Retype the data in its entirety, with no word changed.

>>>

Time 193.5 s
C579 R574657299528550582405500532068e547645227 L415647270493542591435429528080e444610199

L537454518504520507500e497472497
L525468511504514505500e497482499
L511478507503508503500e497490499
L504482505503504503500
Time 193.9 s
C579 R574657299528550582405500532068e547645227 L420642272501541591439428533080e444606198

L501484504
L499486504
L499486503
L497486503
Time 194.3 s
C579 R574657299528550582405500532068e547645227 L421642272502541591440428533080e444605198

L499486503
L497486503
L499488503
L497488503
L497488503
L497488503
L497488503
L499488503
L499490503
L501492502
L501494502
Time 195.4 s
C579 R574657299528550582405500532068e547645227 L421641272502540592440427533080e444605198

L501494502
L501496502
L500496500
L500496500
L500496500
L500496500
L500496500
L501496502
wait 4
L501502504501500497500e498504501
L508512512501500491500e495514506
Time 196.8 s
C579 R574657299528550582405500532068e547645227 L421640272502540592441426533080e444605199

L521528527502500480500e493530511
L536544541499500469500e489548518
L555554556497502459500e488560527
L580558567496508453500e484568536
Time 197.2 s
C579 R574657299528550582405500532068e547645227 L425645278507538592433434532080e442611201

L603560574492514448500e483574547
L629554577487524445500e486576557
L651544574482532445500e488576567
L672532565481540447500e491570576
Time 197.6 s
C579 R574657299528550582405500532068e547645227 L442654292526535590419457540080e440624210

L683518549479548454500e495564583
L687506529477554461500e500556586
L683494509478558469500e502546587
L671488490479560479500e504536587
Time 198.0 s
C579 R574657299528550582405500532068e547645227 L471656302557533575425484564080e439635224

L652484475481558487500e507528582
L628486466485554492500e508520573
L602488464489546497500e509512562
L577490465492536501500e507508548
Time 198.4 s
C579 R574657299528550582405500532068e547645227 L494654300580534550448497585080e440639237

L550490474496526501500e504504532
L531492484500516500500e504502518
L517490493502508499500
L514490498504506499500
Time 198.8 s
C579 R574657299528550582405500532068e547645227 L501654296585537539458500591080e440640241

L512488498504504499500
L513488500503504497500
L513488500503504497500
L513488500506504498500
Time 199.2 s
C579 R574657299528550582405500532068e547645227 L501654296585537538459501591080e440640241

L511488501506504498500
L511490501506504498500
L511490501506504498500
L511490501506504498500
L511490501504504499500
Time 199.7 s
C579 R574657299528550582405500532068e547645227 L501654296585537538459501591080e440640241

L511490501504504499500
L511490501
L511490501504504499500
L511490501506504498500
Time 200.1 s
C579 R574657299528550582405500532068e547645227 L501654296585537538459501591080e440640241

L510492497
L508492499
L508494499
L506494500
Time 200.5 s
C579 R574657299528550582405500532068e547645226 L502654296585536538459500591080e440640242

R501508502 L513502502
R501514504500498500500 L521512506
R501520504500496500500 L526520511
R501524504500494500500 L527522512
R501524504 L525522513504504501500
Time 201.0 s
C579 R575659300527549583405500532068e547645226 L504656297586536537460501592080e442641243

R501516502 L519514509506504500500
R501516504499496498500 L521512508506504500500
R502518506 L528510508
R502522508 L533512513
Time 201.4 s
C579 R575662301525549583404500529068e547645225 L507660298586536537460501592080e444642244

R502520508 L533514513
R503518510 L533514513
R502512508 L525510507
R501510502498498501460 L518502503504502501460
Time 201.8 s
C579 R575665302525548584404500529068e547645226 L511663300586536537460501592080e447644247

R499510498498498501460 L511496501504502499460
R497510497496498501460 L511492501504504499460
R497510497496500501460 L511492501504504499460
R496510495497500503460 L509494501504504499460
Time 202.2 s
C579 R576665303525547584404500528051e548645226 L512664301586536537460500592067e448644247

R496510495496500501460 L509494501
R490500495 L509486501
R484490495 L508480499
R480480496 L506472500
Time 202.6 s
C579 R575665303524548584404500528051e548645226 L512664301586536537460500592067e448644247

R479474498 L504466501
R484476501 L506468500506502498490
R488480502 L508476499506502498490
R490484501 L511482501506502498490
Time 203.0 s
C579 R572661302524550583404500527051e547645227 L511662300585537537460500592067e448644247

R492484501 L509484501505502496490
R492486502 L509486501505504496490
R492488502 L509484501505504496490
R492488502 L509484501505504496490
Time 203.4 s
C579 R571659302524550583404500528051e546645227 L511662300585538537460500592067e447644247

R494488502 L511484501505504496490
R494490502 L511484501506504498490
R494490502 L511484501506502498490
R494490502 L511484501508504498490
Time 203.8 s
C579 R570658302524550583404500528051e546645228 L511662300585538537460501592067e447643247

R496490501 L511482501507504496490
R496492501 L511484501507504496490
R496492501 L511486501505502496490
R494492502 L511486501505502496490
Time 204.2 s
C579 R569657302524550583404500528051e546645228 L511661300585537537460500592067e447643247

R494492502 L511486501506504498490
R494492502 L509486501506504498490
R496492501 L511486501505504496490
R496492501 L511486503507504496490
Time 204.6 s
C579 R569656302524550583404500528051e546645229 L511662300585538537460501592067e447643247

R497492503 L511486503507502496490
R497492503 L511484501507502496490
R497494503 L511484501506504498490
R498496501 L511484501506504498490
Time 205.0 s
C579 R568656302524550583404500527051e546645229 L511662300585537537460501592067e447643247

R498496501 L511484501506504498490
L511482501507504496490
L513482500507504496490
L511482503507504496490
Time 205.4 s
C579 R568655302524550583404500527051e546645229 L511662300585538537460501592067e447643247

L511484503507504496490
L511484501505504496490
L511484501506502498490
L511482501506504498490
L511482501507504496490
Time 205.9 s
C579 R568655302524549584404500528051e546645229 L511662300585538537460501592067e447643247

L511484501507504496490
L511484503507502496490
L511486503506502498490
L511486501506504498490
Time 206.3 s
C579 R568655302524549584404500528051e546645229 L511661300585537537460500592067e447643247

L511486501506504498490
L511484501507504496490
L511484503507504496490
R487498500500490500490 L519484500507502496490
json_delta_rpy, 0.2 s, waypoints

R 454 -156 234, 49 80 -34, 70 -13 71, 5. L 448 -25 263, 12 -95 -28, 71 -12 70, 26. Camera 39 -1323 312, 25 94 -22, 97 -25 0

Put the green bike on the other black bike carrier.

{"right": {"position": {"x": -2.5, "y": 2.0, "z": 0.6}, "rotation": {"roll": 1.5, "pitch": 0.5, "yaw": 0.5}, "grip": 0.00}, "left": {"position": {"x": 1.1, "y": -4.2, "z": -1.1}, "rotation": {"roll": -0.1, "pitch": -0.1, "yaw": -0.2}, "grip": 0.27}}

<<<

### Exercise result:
Time 193.5 s
C579 R574657299528550582405500532068e547645227 L415647270493542591435429528080e444610199

L537454518504520507500e497472497
L525468511504514505500e497482499
L511478507503508503500e497490499
L504482505503504503500
Time 193.9 s
C579 R574657299528550582405500532068e547645227 L420642272501541591439428533080e444606198

L501484504
L499486504
L499486503
L497486503
Time 194.3 s
C579 R574657299528550582405500532068e547645227 L421642272502541591440428533080e444605198

L499486503
L497486503
L499488503
L497488503
L497488503
L497488503
L497488503
L499488503
L499490503
L501492502
L501494502
Time 195.4 s
C579 R574657299528550582405500532068e547645227 L421641272502540592440427533080e444605198

L501494502
L501496502
L500496500
L500496500
L500496500
L500496500
L500496500
L501496502
wait 4
L501502504501500497500e498504501
L508512512501500491500e495514506
Time 196.8 s
C579 R574657299528550582405500532068e547645227 L421640272502540592441426533080e444605199

L521528527502500480500e493530511
L536544541499500469500e489548518
L555554556497502459500e488560527
L580558567496508453500e484568536
Time 197.2 s
C579 R574657299528550582405500532068e547645227 L425645278507538592433434532080e442611201

L603560574492514448500e483574547
L629554577487524445500e486576557
L651544574482532445500e488576567
L672532565481540447500e491570576
Time 197.6 s
C579 R574657299528550582405500532068e547645227 L442654292526535590419457540080e440624210

L683518549479548454500e495564583
L687506529477554461500e500556586
L683494509478558469500e502546587
L671488490479560479500e504536587
Time 198.0 s
C579 R574657299528550582405500532068e547645227 L471656302557533575425484564080e439635224

L652484475481558487500e507528582
L628486466485554492500e508520573
L602488464489546497500e509512562
L577490465492536501500e507508548
Time 198.4 s
C579 R574657299528550582405500532068e547645227 L494654300580534550448497585080e440639237

L550490474496526501500e504504532
L531492484500516500500e504502518
L517490493502508499500
L514490498504506499500
Time 198.8 s
C579 R574657299528550582405500532068e547645227 L501654296585537539458500591080e440640241

L512488498504504499500
L513488500503504497500
L513488500503504497500
L513488500506504498500
Time 199.2 s
C579 R574657299528550582405500532068e547645227 L501654296585537538459501591080e440640241

L511488501506504498500
L511490501506504498500
L511490501506504498500
L511490501506504498500
L511490501504504499500
Time 199.7 s
C579 R574657299528550582405500532068e547645227 L501654296585537538459501591080e440640241

L511490501504504499500
L511490501
L511490501504504499500
L511490501506504498500
Time 200.1 s
C579 R574657299528550582405500532068e547645227 L501654296585537538459501591080e440640241

L510492497
L508492499
L508494499
L506494500
Time 200.5 s
C579 R574657299528550582405500532068e547645226 L502654296585536538459500591080e440640242

R501508502 L513502502
R501514504500498500500 L521512506
R501520504500496500500 L526520511
R501524504500494500500 L527522512
R501524504 L525522513504504501500
Time 201.0 s
C579 R575659300527549583405500532068e547645226 L504656297586536537460501592080e442641243

R501516502 L519514509506504500500
R501516504499496498500 L521512508506504500500
R502518506 L528510508
R502522508 L533512513
Time 201.4 s
C579 R575662301525549583404500529068e547645225 L507660298586536537460501592080e444642244

R502520508 L533514513
R503518510 L533514513
R502512508 L525510507
R501510502498498501460 L518502503504502501460
Time 201.8 s
C579 R575665302525548584404500529068e547645226 L511663300586536537460501592080e447644247

R499510498498498501460 L511496501504502499460
R497510497496498501460 L511492501504504499460
R497510497496500501460 L511492501504504499460
R496510495497500503460 L509494501504504499460
Time 202.2 s
C579 R576665303525547584404500528051e548645226 L512664301586536537460500592067e448644247

R496510495496500501460 L509494501
R490500495 L509486501
R484490495 L508480499
R480480496 L506472500
Time 202.6 s
C579 R575665303524548584404500528051e548645226 L512664301586536537460500592067e448644247

R479474498 L504466501
R484476501 L506468500506502498490
R488480502 L508476499506502498490
R490484501 L511482501506502498490
Time 203.0 s
C579 R572661302524550583404500527051e547645227 L511662300585537537460500592067e448644247

R492484501 L509484501505502496490
R492486502 L509486501505504496490
R492488502 L509484501505504496490
R492488502 L509484501505504496490
Time 203.4 s
C579 R571659302524550583404500528051e546645227 L511662300585538537460500592067e447644247

R494488502 L511484501505504496490
R494490502 L511484501506504498490
R494490502 L511484501506502498490
R494490502 L511484501508504498490
Time 203.8 s
C579 R570658302524550583404500528051e546645228 L511662300585538537460501592067e447643247

R496490501 L511482501507504496490
R496492501 L511484501507504496490
R496492501 L511486501505502496490
R494492502 L511486501505502496490
Time 204.2 s
C579 R569657302524550583404500528051e546645228 L511661300585537537460500592067e447643247

R494492502 L511486501506504498490
R494492502 L509486501506504498490
R496492501 L511486501505504496490
R496492501 L511486503507504496490
Time 204.6 s
C579 R569656302524550583404500528051e546645229 L511662300585538537460501592067e447643247

R497492503 L511486503507502496490
R497492503 L511484501507502496490
R497494503 L511484501506504498490
R498496501 L511484501506504498490
Time 205.0 s
C579 R568656302524550583404500527051e546645229 L511662300585537537460501592067e447643247

R498496501 L511484501506504498490
L511482501507504496490
L513482500507504496490
L511482503507504496490
Time 205.4 s
C579 R568655302524550583404500527051e546645229 L511662300585538537460501592067e447643247

L511484503507504496490
L511484501505504496490
L511484501506502498490
L511482501506504498490
L511482501507504496490
Time 205.9 s
C579 R568655302524549584404500528051e546645229 L511662300585538537460501592067e447643247

L511484501507504496490
L511484503507502496490
L511486503506502498490
L511486501506504498490
Time 206.3 s
C579 R568655302524549584404500528051e546645229 L511661300585537537460500592067e447643247

L511486501506504498490
L511484501507504496490
L511484503507504496490
R487498500500490500490 L519484500507502496490
json_delta_rpy, 0.2 s, waypoints

R 454 -156 234, 49 80 -34, 70 -13 71, 5. L 448 -25 263, 12 -95 -28, 71 -12 70, 26. Camera 39 -1323 312, 25 94 -22, 97 -25 0

Put the green bike on the other black bike carrier.

{"right": {"position": {"x": -2.5, "y": 2.0, "z": 0.6}, "rotation": {"roll": 1.5, "pitch": 0.5, "yaw": 0.5}, "grip": 0.00}, "left": {"position": {"x": 1.1, "y": -4.2, "z": -1.1}, "rotation": {"roll": -0.1, "pitch": -0.1, "yaw": -0.2}, "grip": 0.27}}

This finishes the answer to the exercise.